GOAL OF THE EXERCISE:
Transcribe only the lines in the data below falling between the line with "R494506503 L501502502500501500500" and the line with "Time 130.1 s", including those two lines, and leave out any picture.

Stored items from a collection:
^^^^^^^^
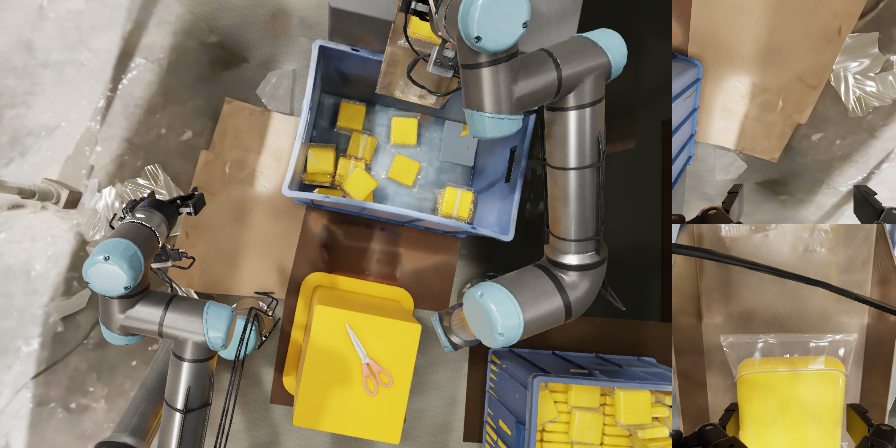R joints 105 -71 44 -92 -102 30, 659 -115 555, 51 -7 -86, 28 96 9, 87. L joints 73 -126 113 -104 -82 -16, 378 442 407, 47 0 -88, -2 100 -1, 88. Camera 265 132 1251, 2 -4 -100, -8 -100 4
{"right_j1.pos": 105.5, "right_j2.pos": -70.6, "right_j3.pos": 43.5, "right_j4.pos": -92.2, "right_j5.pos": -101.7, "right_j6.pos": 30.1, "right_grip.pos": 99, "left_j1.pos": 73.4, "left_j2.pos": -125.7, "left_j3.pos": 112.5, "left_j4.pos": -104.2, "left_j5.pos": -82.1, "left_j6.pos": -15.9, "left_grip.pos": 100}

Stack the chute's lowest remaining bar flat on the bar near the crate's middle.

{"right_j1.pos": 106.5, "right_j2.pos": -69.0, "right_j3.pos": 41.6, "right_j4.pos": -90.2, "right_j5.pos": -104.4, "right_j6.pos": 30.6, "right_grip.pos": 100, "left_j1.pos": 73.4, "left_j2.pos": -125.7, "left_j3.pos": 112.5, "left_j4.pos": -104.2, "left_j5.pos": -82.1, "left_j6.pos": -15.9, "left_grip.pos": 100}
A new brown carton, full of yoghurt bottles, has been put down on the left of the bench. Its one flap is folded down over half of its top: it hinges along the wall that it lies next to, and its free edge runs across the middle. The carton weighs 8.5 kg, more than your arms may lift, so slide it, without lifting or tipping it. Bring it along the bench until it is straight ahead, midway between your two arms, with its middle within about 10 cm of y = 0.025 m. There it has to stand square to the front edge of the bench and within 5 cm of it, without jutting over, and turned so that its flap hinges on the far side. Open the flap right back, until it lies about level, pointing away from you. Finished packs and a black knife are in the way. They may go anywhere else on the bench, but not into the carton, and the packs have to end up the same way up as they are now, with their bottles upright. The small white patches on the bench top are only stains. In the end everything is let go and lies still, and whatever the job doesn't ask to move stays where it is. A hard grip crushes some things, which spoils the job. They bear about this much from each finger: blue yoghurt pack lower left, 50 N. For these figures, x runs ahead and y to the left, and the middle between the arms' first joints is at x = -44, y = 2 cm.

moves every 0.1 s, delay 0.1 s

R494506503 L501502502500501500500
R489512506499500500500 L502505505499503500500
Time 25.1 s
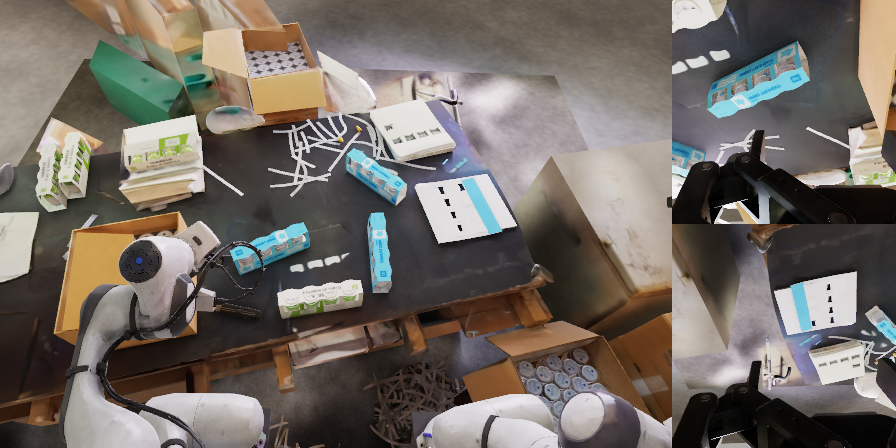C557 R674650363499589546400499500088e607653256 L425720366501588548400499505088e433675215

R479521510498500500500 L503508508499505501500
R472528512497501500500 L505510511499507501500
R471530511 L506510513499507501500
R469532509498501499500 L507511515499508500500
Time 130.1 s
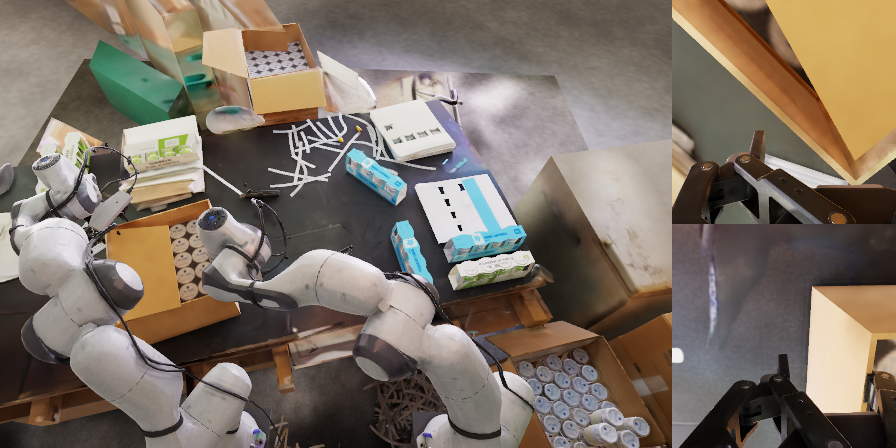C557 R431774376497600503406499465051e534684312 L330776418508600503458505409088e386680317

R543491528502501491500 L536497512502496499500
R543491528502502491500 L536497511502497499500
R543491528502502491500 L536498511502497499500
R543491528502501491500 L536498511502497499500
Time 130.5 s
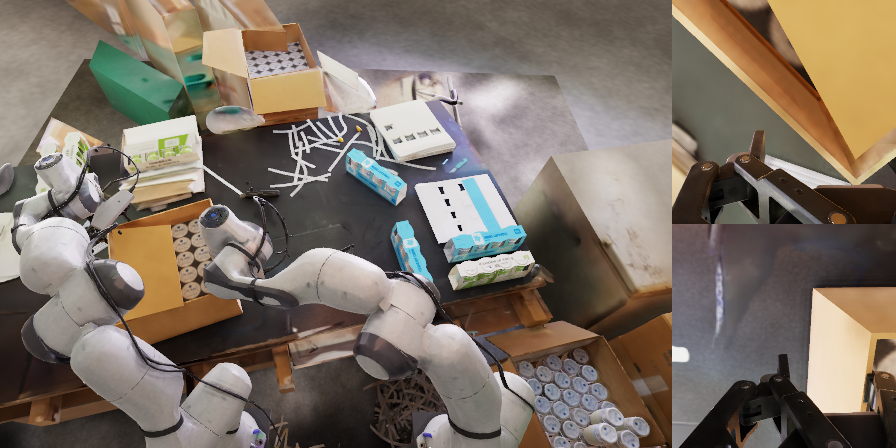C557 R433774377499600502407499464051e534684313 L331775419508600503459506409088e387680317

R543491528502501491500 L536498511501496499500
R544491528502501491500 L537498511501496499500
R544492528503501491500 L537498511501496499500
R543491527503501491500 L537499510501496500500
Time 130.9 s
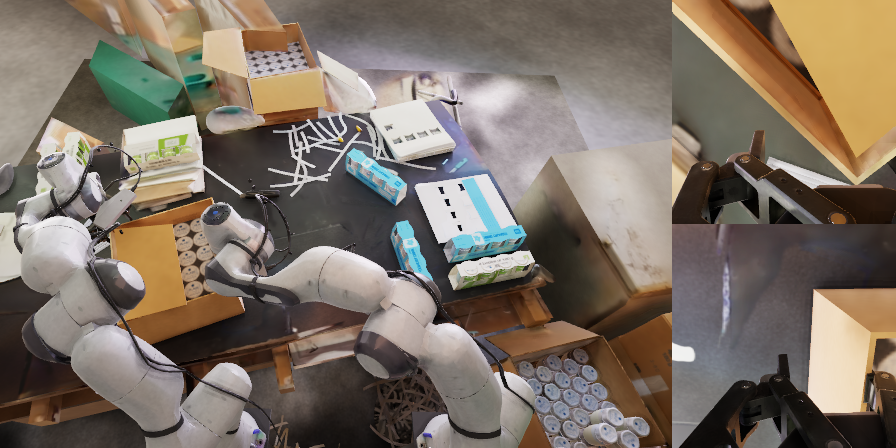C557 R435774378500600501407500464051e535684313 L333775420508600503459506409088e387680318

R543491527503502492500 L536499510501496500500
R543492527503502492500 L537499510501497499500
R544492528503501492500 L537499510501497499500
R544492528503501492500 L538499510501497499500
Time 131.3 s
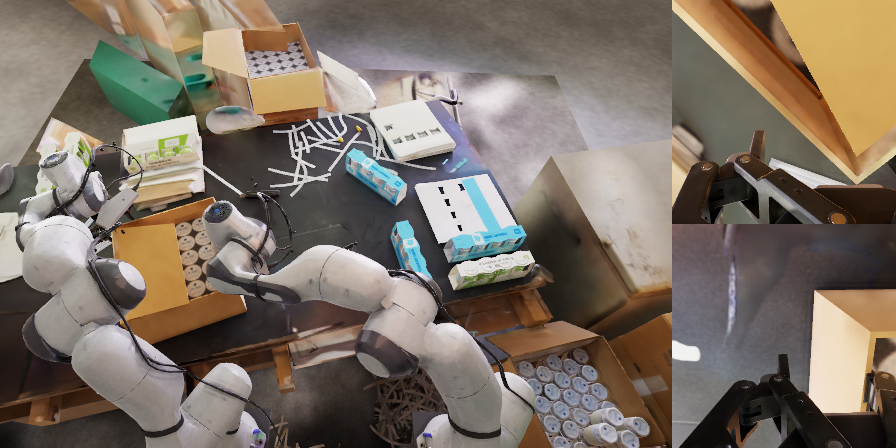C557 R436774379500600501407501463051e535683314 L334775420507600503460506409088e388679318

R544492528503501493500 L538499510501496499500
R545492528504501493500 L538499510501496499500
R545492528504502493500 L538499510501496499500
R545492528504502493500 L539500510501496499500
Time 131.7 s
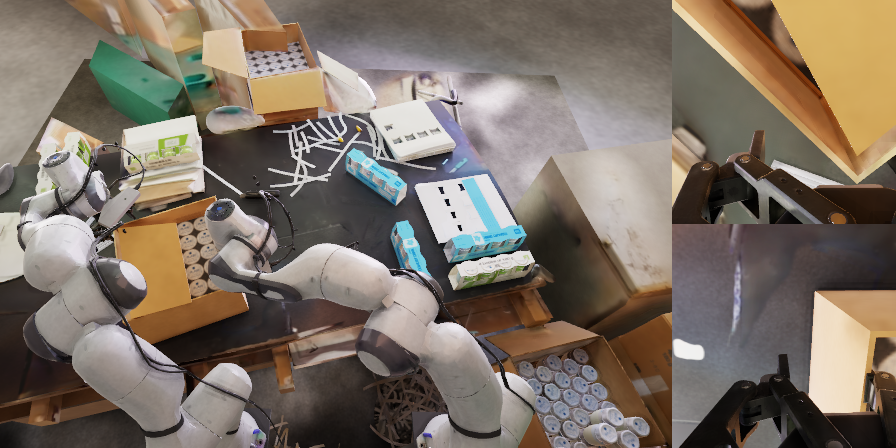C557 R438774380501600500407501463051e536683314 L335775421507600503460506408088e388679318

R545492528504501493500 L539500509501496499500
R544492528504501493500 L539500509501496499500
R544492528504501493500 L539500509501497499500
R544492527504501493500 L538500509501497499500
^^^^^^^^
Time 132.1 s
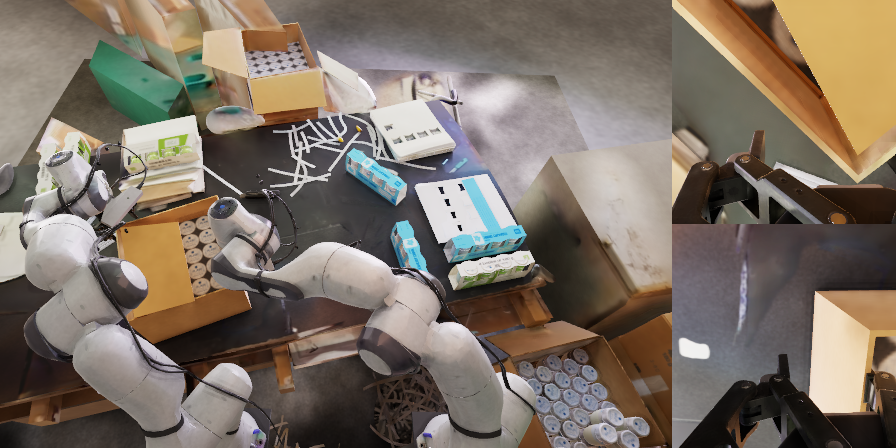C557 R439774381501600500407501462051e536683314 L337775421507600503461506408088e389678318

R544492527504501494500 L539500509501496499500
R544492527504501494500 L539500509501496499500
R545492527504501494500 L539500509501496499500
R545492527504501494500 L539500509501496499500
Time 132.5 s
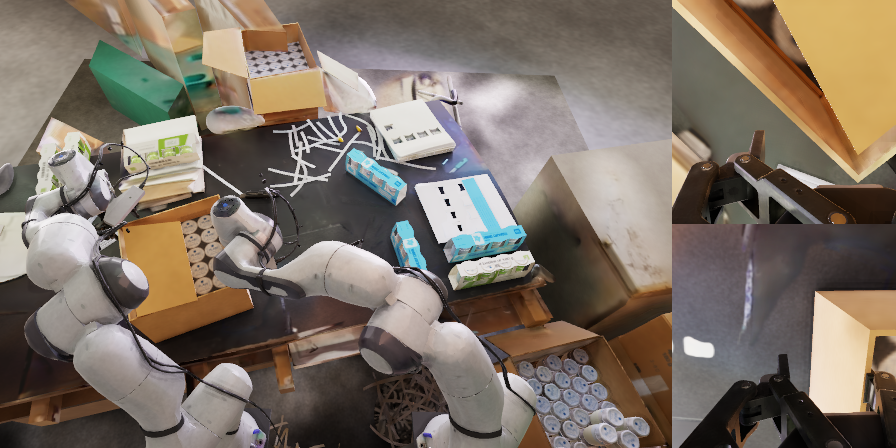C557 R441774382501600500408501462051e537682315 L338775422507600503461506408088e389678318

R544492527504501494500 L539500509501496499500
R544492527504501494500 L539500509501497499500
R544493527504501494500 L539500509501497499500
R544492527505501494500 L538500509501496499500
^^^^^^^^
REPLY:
R494506503 L501502502500501500500
R489512506499500500500 L502505505499503500500
Time 25.1 s
C557 R674650363499589546400499500088e607653256 L425720366501588548400499505088e433675215

R479521510498500500500 L503508508499505501500
R472528512497501500500 L505510511499507501500
R471530511 L506510513499507501500
R469532509498501499500 L507511515499508500500
Time 130.1 s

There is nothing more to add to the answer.